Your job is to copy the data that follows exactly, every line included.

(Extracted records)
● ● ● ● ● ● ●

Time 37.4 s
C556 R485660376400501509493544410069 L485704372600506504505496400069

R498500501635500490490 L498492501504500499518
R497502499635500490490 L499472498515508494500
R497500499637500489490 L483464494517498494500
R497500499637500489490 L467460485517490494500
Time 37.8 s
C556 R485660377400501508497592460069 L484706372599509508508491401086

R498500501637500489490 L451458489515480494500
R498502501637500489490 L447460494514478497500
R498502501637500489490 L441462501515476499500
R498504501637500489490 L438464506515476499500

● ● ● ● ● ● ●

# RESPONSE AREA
Time 37.4 s
C556 R485660376400501509493544410069 L485704372600506504505496400069

R498500501635500490490 L498492501504500499518
R497502499635500490490 L499472498515508494500
R497500499637500489490 L483464494517498494500
R497500499637500489490 L467460485517490494500
Time 37.8 s
C556 R485660377400501508497592460069 L484706372599509508508491401086

R498500501637500489490 L451458489515480494500
R498502501637500489490 L447460494514478497500
R498502501637500489490 L441462501515476499500
R498504501637500489490 L438464506515476499500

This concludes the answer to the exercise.